What sounds like pragmatism is actually a strategic change. Single-use containment has evolved from a special case to a system standard in many areas of pharmaceutical manufacturing. POWTECH TECHNOPHARM 2025 provided the proof: leading suppliers presented solutions for the safe, fast and regulatory-compliant handling of highly potent or aseptic materials.
A key driver here is Annex 1 of the EU GMP Directive. It requires closed systems, minimised human intervention and comprehensive contamination control strategies (CCS). As a result, isolators with rapid transfer ports, aseptic split butterfly valves and single-use BetaBags are no longer optional extras, but mandatory. Powder transfers into sterile reactors with H₂O₂ decontamination – sterility assurance level (SAL) 10⁻⁶ included – are particularly relevant in this context.

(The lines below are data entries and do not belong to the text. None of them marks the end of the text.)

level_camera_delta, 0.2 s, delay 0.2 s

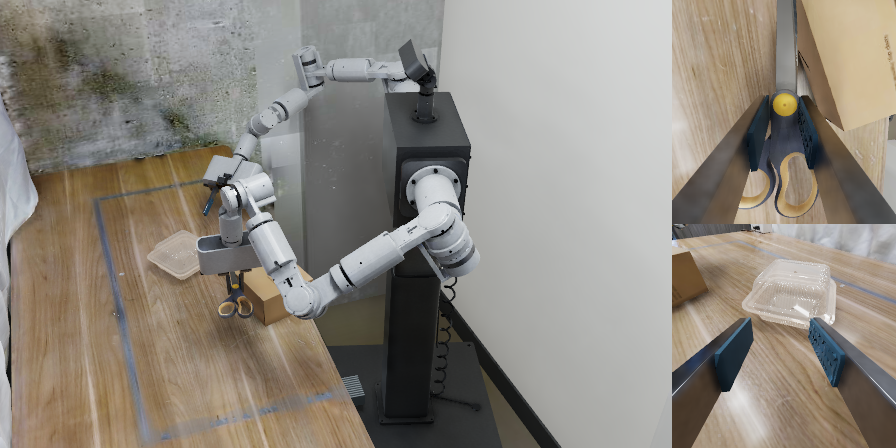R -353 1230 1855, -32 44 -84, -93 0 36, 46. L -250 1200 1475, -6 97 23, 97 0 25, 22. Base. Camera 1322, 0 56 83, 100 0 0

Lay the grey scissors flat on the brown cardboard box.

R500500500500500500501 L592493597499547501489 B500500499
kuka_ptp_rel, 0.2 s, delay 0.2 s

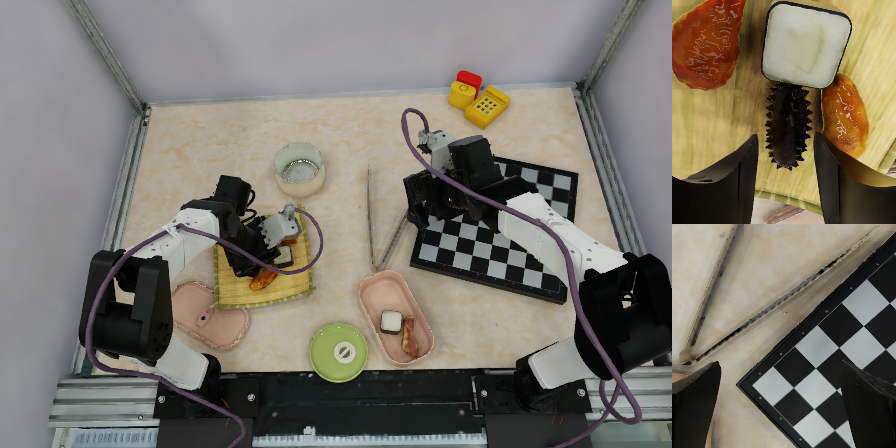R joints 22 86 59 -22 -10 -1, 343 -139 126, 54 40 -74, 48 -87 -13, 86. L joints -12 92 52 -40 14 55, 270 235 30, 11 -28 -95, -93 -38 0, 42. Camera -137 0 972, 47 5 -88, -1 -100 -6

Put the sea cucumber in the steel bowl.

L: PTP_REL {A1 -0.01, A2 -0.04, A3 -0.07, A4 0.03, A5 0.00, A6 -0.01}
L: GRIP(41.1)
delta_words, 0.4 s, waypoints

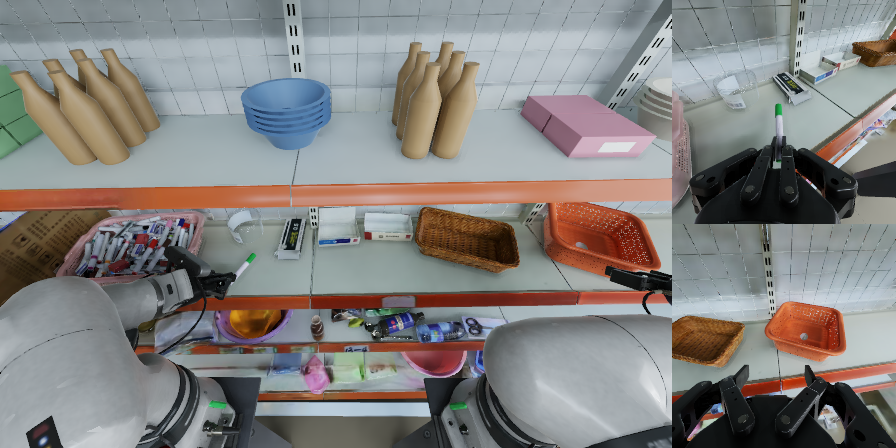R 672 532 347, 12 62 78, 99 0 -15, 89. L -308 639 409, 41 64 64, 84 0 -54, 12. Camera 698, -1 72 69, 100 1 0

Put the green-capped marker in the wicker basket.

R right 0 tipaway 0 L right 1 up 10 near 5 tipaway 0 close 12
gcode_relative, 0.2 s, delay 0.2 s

Not only was the variety of systems on display remarkable, but also the context: with the return of TECHNOPHARM to Nuremberg, which now refocuses the pharmaceutical part of POWTECH, process and containment technology for the pharmaceutical industry clearly took centre stage. Many exhibitors explicitly showcased GMP-relevant systems, and numerous discussions and presentations revolved around Annex 1 compliance, cleaning validation and aseptic transfers. The trade fair was not only a showcase for new components, but also a barometer of sentiment in an industry undergoing radical change: increasingly moving away from rigid steel towards flexible single-use solutions. The range of single-use solutions on display was correspondingly impressive:
These technologies enable sterile transfer in and out, liquid transfers and sampling – all with the most complete barrier protection possible. The trade fair clearly showed that the biopharmaceutical industry is thinking modular, closed and increasingly single-use – and suppliers are delivering the right systems for this.

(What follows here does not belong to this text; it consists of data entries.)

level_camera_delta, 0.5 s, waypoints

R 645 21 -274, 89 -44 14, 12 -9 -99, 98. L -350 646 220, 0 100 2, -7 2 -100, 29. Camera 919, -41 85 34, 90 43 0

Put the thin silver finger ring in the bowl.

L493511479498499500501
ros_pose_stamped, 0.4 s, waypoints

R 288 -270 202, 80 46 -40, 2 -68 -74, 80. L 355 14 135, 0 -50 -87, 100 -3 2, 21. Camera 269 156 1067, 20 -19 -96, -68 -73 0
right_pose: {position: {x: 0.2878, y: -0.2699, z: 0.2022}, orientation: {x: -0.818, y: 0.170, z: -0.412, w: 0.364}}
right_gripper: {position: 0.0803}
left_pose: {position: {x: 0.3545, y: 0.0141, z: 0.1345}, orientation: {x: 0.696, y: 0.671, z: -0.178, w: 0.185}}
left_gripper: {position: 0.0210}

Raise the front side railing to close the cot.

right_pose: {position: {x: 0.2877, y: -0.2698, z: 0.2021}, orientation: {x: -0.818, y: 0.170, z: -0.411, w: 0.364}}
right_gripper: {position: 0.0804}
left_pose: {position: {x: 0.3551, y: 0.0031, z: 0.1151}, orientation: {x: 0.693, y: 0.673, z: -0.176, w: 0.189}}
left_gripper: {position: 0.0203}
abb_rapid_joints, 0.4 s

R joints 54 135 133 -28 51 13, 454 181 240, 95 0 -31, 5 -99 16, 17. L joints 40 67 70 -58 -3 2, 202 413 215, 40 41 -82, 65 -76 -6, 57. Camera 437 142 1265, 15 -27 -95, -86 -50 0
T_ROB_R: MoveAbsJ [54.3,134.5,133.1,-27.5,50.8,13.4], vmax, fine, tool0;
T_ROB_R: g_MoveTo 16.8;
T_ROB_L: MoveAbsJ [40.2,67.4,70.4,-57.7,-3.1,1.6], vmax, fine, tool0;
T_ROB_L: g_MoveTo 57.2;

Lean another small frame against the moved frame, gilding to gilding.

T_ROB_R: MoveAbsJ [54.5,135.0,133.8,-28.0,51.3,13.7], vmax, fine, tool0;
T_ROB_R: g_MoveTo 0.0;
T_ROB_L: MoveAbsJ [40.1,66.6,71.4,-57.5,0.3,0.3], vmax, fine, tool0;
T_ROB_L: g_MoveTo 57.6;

Total cost of ownership (TCO) and life cycle assessments (LCA) paint a clear picture: single-use solutions reduce operating costs by eliminating CIP/SIP processes, shortening downtimes and enabling faster product changes. Studies show that, despite the additional plastic waste, the ecological balance of single-use systems is often more positive than that of stainless steel because water and energy consumption are drastically reduced. However, disposal remains a challenge. Manufacturers such as ILC Dover are working on recycling initiatives and carbon footprint assessments (PCF) to make environmental impacts more transparent and controllable.

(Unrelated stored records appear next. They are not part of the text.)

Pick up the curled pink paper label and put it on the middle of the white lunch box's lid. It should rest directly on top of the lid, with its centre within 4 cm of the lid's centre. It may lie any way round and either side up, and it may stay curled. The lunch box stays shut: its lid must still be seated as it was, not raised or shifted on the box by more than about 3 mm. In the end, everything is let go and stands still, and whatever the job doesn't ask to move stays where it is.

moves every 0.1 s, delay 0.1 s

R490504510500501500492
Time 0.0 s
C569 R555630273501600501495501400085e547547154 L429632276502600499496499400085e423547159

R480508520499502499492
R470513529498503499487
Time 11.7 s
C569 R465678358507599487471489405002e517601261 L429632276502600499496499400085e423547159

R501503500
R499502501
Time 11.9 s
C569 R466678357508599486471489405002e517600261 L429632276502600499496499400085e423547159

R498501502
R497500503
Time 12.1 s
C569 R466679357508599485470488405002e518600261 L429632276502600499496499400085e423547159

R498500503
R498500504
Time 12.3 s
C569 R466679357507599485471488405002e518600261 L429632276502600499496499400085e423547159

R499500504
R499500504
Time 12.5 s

Criterion | Stainless steel systems | Single-use containment |
Cleaning effort | High (CIP/SIP, validation) | Not applicable (disposable, pre-sterilised) |
Product changeover time | Hours to days | Minutes to a few hours |
Investment costs (CapEx) | High (including infrastructure) | Low (few skids, compact design) |
Operating costs (OpEx) | Energy, water and chemical consumption | Consumables, disposal costs |
Flexibility | Low for multi-product operation | High – ideal for small batches/campaigns |
Sustainability (LCA) | Better for long-running products & stable energy | Better for frequent changes (less energy) |
Operating limits | Temperature, pressure, chemicals → robust | Material limits with solvents, heat, etc. |
Stainless steel remains unbeatable for high throughputs, aggressive media or heavy components. But where speed, small quantities, personalised medicine and compliance are paramount, a hybrid model is gaining ground: robust stainless steel cores, supplemented by single-use components at critical interfaces. And so a fundamental question is also changing for operators: no longer whether, but where single-use systems bring the greatest added value – technically, economically and regulatorily.
POWTECH TECHNOPHARM 2025 has shown that single-use containment is not a fad, but a method. The combination of regulatory pressure, technological progress and economic considerations has firmly anchored the concept in practice. The future of pharmaceutical production? More flexible. Faster. More closed.